JoelF wrote:Note: According to an article I'd read (probably Cook's Illustrated), the 'heat' of mustard begins growing when exposed to water, to a peak, and eventually diminishes. The heat level can be 'fixed' by applying acid, hence the vinegar. If you like a stronger mustard, add the vinegar later in the process. I don't recall how long is 'longer' -- your mileage may vary. Dijon-style mustard probably adds them both together, keeping the sinus-clearing properties at a minimum.
David Hammond wrote:
We have had Grey Poupon in our refrigerator for several decades, but recently I took the plunge and made my own mustard: one regular and one with turmeric and clove; both were so good, I may never buy mustard again. The recipe is supremely simple:
1/3 cup dry mustard
1/3 cup white wine vinegar
1/3 cup white wine dry
1 teaspoon sugar
1/2 teaspoon salt
3 egg yolks
Then add whatever spices you want: for the “fancier” version, I put in like a half teaspoon each of turmeric and clove. It was very tasty, and with a dash of oil, yielded a spectacular dressing for green salad.
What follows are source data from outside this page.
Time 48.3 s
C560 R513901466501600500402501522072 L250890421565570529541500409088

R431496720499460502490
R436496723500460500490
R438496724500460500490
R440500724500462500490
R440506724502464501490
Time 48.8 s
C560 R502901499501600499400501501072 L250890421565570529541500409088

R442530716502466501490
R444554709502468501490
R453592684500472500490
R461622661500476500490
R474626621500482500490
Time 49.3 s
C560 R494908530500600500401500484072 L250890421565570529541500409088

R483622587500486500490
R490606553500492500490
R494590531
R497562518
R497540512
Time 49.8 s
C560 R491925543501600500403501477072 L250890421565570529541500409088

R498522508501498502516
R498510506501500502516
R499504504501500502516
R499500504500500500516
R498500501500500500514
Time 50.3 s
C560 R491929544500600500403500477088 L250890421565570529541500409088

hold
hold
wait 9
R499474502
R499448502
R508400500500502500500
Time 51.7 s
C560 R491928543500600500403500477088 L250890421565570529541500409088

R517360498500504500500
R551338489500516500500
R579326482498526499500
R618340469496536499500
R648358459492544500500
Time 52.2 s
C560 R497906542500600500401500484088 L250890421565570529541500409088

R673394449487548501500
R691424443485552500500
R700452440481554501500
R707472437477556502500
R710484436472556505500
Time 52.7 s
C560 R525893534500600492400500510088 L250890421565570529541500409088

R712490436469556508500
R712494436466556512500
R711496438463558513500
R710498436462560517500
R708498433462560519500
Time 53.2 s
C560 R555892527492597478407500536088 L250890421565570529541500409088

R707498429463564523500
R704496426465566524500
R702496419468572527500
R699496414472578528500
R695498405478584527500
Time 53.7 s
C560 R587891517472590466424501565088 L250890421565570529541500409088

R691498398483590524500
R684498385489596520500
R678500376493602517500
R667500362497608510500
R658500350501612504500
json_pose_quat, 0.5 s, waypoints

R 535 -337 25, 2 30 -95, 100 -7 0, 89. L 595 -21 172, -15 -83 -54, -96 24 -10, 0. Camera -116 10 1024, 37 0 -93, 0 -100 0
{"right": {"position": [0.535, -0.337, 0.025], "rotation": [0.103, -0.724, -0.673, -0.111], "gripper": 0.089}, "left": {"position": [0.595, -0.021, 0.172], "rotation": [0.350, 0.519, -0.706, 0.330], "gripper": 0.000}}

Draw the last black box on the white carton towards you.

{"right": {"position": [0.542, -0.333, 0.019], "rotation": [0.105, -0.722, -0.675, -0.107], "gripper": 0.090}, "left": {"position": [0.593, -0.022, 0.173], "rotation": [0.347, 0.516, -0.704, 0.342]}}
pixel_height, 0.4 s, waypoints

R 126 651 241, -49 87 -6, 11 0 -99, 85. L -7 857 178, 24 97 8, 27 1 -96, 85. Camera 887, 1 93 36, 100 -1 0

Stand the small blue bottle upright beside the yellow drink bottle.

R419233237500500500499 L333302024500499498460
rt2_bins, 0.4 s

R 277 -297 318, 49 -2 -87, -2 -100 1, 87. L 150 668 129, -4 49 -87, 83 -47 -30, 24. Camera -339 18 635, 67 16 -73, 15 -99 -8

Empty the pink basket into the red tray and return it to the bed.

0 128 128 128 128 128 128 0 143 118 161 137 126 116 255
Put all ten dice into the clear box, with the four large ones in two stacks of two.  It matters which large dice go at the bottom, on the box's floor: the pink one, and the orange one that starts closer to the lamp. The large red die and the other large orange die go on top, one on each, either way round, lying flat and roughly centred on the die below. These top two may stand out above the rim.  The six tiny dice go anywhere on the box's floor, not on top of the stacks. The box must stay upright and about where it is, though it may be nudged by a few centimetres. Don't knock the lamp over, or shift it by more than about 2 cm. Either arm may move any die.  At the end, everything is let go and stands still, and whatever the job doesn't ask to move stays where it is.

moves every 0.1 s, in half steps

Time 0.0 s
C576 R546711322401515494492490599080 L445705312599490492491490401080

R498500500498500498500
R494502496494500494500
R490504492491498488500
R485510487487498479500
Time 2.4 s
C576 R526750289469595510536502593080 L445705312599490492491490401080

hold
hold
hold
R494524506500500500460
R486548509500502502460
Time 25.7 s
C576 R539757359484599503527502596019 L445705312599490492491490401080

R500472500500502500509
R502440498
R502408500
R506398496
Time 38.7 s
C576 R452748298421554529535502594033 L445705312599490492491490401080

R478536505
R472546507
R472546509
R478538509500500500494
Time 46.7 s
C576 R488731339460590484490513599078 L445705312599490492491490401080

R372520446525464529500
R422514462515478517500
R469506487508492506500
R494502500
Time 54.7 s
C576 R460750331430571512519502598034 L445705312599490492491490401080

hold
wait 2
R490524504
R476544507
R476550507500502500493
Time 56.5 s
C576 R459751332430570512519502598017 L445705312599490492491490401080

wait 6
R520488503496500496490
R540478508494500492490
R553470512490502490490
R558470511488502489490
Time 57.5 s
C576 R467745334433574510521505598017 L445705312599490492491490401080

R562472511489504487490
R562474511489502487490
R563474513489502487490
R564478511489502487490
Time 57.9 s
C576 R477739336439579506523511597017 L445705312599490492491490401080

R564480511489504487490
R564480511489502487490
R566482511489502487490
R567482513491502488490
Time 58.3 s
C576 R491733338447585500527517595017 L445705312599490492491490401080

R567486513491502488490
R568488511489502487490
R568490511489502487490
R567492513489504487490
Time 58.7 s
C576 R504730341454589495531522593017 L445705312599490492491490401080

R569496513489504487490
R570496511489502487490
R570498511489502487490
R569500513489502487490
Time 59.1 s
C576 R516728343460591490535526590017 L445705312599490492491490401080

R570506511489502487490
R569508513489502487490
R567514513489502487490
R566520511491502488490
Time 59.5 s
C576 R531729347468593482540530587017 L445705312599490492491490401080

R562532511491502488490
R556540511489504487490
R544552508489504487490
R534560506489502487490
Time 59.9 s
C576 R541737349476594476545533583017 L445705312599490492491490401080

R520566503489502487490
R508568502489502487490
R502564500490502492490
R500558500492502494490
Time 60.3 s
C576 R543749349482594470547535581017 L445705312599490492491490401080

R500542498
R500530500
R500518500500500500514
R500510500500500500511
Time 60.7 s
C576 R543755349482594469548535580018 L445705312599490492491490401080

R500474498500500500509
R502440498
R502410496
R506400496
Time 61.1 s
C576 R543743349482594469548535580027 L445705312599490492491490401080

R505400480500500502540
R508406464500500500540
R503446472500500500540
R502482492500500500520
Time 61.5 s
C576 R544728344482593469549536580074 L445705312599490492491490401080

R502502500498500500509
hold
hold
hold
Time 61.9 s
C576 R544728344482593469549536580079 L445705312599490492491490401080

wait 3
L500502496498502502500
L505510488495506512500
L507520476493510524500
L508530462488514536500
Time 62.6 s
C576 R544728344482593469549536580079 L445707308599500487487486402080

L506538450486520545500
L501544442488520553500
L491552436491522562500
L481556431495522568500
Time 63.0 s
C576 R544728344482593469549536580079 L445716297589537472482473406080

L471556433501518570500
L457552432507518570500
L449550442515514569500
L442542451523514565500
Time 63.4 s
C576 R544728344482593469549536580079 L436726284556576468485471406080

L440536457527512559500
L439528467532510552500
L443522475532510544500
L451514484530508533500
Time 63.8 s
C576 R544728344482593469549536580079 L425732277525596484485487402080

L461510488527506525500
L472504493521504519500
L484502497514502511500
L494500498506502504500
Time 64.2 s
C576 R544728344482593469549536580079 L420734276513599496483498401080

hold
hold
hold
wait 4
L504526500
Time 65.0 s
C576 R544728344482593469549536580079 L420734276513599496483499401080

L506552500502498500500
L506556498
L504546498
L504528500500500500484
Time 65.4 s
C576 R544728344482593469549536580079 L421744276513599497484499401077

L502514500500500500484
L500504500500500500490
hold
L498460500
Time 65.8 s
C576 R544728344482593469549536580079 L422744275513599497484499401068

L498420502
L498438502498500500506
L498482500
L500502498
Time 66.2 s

My world will never be the same.
David “Revolution Now Limited to Condiments” Hammond
FrankP wrote:Thanks for the recipe David, "making mustard" is now on my list. I don't recall seeing egg yolks in a mustard recipe before. Is that for emulsification?
JoelF wrote:I just checked the jar of Grey Poupon in my chill chest, and no eggy stuff in there, but there is fruit pectin -- that will serve as a thickener, perhaps a similar behavior as the yolks?
Josephine wrote:My all time favorite celebrity sighting: 1977, Palo Alto California Vegetarian restaurant: Patty Hearst-cum-bodyguard. No one else in the place seemed to recognize her. Very surreal.
JoelF wrote:I just checked the jar of Grey Poupon in my chill chest, and no eggy stuff in there, but there is fruit pectin -- that will serve as a thickener, perhaps a similar behavior as the yolks?
It does sound good, but of course less long-term storable than one without. Any chance you can check the pH of your final mixture? That would assure me of safety.
David Hammond wrote:How might one (meaning a regular kind of guy) check the pH of a mustard?
JoelF wrote:You're right though: a small quantity in your fridge is probably fine. I'm a bit nervous, and might use pasteurized egg product.
David Hammond wrote:
1/3 cup dry mustard
Cynthia wrote:David Hammond wrote:
1/3 cup dry mustard
So, is this just the Coleman's English Mustard powder one gets in tins? Or are you buying seeds at the Spice House and grinding them? Or is there something else out there to try?
Cynthia wrote:David Hammond wrote:
1/3 cup dry mustard
So, is this just the Coleman's English Mustard powder one gets in tins? Or are you buying seeds at the Spice House and grinding them? Or is there something else out there to try?
I treasure a blue ceramic pot, the size of a pigeon’s egg, inscribed Colman’s. It has survived decades of kitchen clear-outs and is still used to mix and serve freshly mixed Original English Mustard.
The volcanic yellow paste is the capo of condiments. It has packed a blistering punch on British dining tables ever since the eponymous Mr. Jeremiah Colman went into business in Norwich 200 years ago.
The former flour-miller built his fortune with “the bit on the side of the plate,” invariably left once the meat and two veg of Sunday lunch have been eaten.
No one licks a plate clean of mustard.